To compound matters, Kitt’s score is a seemingly endless succession of over two dozen songs that are a mush of folk/rock/pop ballad, the kind that makes many new Broadway musicals indiscernible from the others The few respites are: one memorable number in the first act, called “New Friends”; a few truncated covers of some (real) rock hits; and, some recognizable melodic riffs here and there (Kitt uses some chords of Led Zeppelin’s “Stairway to Heaven” to open one of the forgettable numbers). The bar is so low, the highpoint of the show is a soft-pop ensemble rendition of Elton John’s treacly “Tiny Dancer” to close Act 1.

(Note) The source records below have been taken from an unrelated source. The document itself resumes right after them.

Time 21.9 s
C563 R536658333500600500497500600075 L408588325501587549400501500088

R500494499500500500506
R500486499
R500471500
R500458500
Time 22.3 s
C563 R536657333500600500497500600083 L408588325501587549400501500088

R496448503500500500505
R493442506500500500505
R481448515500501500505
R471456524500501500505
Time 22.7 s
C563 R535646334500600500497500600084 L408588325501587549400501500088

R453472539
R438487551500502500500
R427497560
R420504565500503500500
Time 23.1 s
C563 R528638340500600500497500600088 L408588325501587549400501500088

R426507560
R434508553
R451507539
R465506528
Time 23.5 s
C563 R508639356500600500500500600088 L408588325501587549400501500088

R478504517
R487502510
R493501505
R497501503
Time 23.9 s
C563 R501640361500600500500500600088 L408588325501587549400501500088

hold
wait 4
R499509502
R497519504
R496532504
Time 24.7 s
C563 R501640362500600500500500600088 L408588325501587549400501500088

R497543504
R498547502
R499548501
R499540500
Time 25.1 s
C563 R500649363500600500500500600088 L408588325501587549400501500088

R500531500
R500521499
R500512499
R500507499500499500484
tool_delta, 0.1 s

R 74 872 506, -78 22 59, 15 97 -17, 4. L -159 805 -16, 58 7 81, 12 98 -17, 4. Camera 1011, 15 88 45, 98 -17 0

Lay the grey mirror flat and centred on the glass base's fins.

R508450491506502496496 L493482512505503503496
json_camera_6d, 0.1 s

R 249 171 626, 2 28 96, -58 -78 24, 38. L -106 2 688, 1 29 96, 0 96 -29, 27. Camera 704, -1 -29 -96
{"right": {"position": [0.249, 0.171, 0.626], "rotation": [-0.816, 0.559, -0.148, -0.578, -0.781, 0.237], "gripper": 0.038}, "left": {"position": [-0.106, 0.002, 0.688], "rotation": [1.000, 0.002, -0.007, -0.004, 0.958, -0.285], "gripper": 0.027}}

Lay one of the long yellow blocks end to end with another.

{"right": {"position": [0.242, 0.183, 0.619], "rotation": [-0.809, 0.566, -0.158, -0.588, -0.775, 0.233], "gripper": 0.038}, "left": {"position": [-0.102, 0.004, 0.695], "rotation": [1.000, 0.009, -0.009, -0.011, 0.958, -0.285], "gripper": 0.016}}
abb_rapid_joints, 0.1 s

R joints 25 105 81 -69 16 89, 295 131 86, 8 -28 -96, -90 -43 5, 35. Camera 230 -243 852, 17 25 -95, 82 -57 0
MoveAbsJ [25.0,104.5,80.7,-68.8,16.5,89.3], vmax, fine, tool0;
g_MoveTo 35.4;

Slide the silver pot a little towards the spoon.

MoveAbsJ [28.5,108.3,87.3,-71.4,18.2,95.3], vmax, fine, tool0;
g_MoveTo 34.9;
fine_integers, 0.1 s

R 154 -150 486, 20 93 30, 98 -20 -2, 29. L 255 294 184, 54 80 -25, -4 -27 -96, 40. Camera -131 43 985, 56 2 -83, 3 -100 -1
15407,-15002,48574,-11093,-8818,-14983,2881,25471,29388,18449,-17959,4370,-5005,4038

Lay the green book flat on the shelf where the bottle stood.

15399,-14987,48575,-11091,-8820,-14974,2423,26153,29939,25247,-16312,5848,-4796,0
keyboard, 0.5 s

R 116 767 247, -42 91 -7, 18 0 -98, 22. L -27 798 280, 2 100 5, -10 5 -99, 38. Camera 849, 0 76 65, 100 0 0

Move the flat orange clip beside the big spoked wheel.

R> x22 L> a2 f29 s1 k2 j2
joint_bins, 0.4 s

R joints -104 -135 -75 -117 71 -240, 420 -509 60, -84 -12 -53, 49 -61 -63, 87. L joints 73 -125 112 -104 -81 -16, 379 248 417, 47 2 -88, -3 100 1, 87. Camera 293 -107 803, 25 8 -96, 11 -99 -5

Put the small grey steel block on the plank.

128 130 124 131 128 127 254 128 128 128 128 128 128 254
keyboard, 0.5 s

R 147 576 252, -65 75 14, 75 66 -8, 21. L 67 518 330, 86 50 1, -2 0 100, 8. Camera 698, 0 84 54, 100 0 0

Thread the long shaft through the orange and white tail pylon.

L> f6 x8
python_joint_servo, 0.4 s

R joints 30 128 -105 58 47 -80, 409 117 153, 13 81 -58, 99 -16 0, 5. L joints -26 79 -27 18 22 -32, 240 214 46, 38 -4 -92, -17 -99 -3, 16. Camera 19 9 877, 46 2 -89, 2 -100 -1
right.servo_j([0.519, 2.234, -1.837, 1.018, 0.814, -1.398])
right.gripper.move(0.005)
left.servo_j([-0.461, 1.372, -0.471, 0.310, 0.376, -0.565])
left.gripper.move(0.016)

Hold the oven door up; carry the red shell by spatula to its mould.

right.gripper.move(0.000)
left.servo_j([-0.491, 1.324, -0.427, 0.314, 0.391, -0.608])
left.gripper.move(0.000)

The performers all sing adequately and then some, but the roles they play are devoid of any personality in the wooden staging and cluttered score. Too bad, because Crowe’s original characters are appealing, complex and idiosyncratic, an engaging roster of personalities that populated the rock scene in the late Sixties/ early Seventies. William Miller (Casey Likes) is a 15 year old nerd but rock music savant, who gets hired by Rolling Stone to cover a rock group called Stillwater on national tour. His mother Elaine (Anika Larsen) frets the whole show (“don’t do drugs”). Along the way. William is befriended by a cynical, done-it-all-seen-it-all rock journalist Lester Bangs (Rob Colletti) and is welcomed as one of the band (even though as press he’s “the enemy'') by Stillwater guitar lead and heartthrob Russell Hammond (Chris Wood). Russell is having an affair with teenage fan Penny Lane (Solea Pfeiffer) who, naturally, William becomes smitten with. He gets devirginized by three of Penny's girlfiend Band-Aids (“not groupies”). In the end, William’s article makes the Stone cover, and he learns a lot of life lessons
Choreography is credited to Sarah O’Gleby, but there’s little dance, and the stage movement is listless enough so as to conjure a (really) stoned company of “Hair” on a very tired road tour. The costumes yank every hippie cliche couture out of the Hollywood closet. Just stream the movie from Netflix.